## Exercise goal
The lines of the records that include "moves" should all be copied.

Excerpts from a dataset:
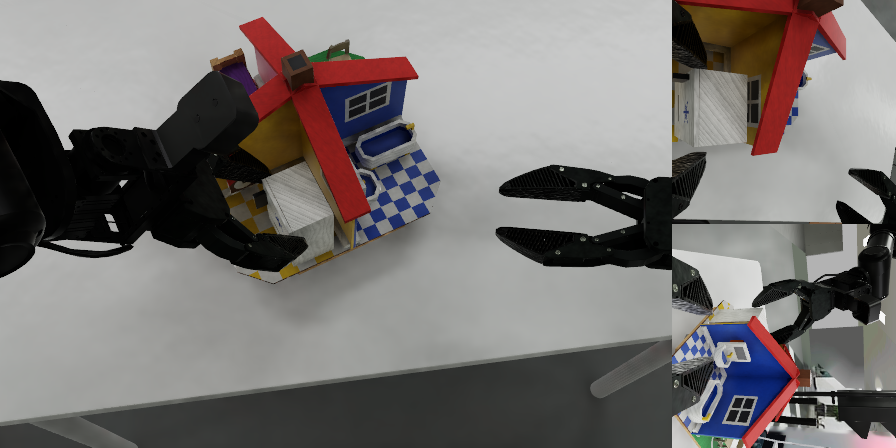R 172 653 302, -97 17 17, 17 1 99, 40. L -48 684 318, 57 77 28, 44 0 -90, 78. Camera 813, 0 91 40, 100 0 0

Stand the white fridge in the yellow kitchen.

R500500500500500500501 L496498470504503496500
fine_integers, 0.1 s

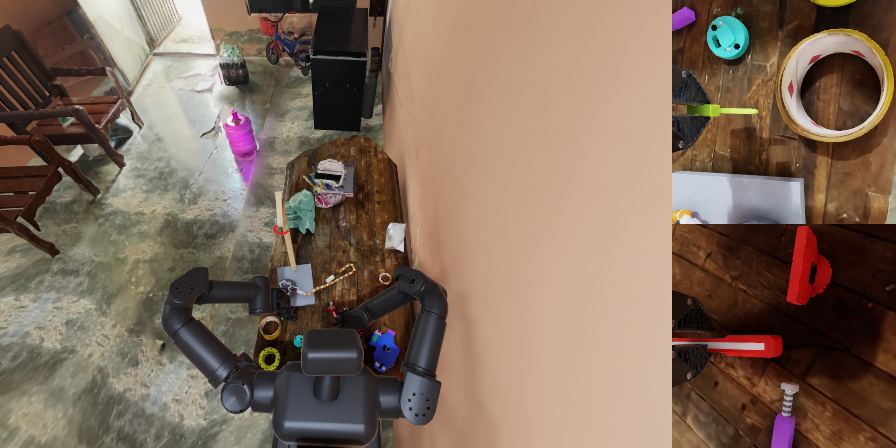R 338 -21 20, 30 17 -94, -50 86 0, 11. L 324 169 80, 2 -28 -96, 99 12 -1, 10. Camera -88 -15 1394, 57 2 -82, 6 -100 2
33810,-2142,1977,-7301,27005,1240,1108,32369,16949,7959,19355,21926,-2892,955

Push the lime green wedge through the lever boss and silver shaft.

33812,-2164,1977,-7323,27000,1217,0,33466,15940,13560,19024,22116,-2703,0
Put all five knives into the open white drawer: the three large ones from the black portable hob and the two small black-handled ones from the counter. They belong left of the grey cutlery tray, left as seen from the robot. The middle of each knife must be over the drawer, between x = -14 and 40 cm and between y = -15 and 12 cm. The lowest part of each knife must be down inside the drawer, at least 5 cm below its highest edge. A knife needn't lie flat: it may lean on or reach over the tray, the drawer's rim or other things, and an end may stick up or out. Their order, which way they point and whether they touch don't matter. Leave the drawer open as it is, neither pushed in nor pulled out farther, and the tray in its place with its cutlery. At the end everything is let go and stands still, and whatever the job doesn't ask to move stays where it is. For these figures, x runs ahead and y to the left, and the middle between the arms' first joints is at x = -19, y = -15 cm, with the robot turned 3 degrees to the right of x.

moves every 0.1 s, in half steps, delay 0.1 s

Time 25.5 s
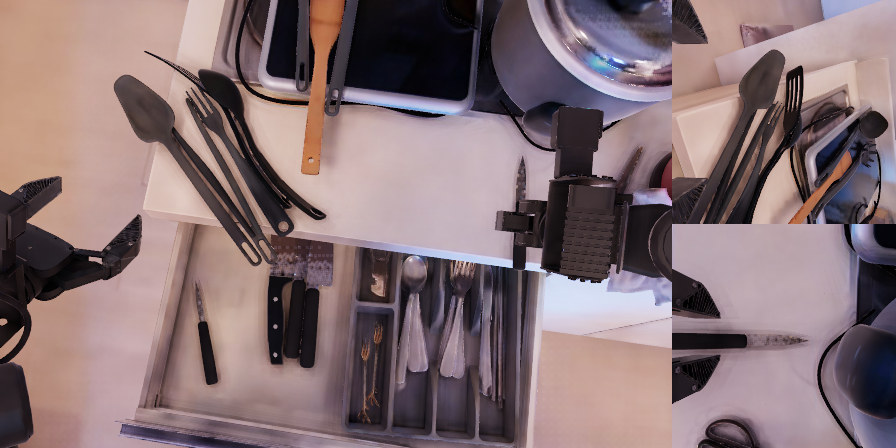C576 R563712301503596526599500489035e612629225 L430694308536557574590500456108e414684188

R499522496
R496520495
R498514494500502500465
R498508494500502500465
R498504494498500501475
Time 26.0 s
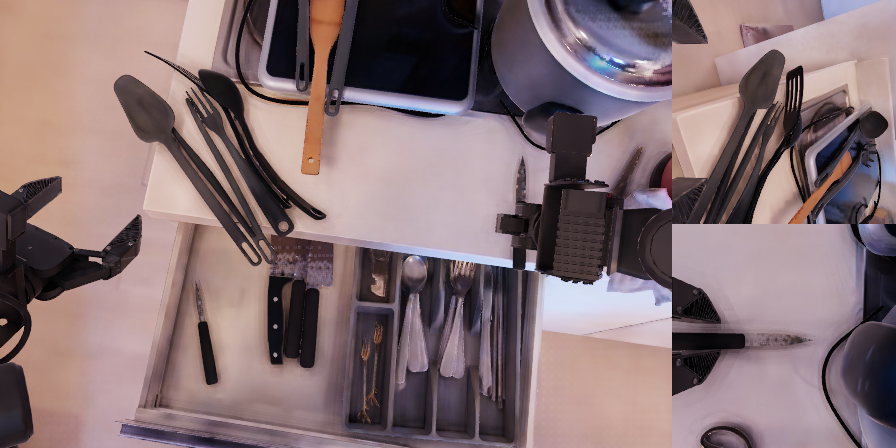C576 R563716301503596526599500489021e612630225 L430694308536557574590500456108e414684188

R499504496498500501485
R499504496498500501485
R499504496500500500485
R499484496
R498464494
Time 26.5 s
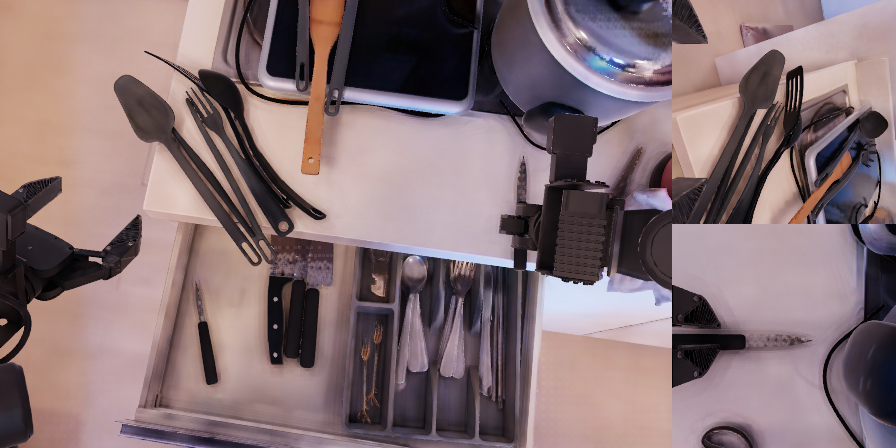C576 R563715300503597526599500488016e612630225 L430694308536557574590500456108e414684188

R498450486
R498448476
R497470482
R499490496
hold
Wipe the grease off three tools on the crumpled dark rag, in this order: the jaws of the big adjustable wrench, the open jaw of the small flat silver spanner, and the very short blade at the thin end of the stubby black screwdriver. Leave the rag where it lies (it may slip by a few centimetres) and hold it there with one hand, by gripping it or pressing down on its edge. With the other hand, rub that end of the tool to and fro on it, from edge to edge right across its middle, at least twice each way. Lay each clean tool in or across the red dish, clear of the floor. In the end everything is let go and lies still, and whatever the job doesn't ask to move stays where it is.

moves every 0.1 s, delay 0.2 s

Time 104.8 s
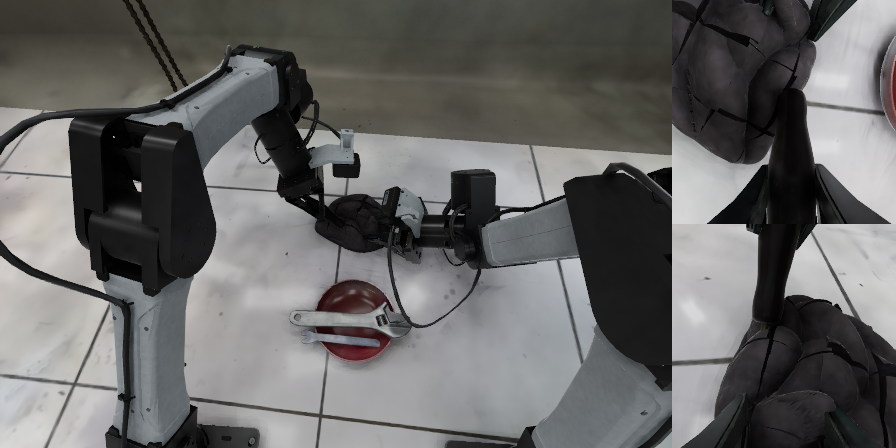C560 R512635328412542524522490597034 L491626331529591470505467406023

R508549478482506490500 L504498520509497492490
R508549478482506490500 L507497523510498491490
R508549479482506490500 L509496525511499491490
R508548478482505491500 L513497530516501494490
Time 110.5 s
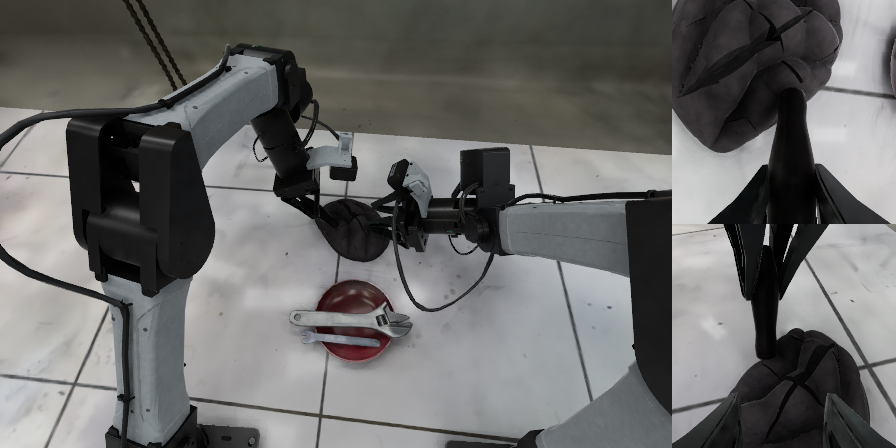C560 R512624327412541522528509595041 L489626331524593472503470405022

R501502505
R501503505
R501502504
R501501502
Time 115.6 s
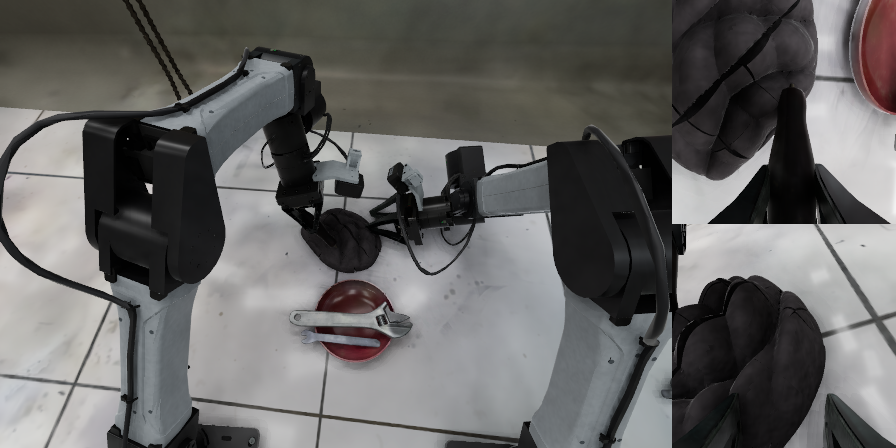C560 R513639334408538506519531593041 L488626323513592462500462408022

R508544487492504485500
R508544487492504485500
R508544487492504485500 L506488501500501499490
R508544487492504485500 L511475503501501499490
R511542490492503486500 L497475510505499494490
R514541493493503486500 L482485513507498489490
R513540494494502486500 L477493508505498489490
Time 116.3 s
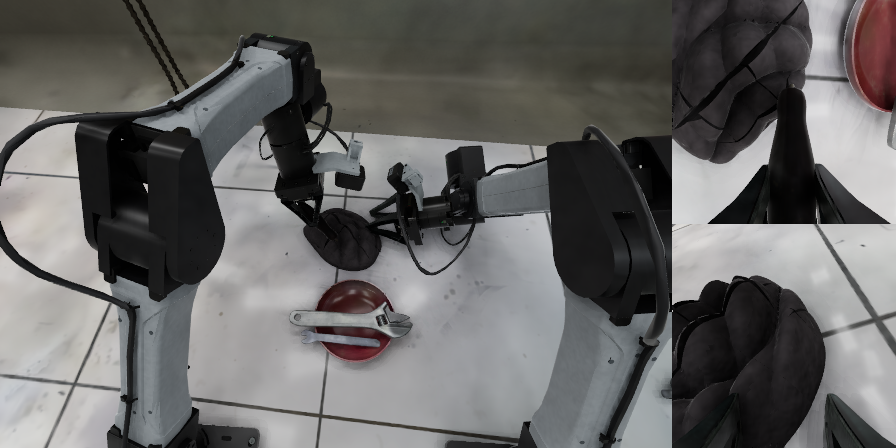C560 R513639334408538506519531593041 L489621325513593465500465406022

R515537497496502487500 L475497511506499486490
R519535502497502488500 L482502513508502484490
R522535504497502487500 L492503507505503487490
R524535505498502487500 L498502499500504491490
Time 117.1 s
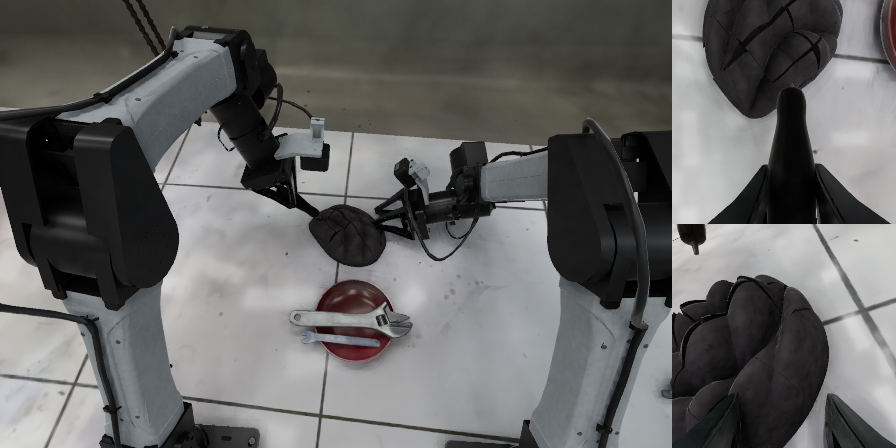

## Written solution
moves every 0.1 s, in half steps, delay 0.1 s
moves every 0.1 s, delay 0.2 s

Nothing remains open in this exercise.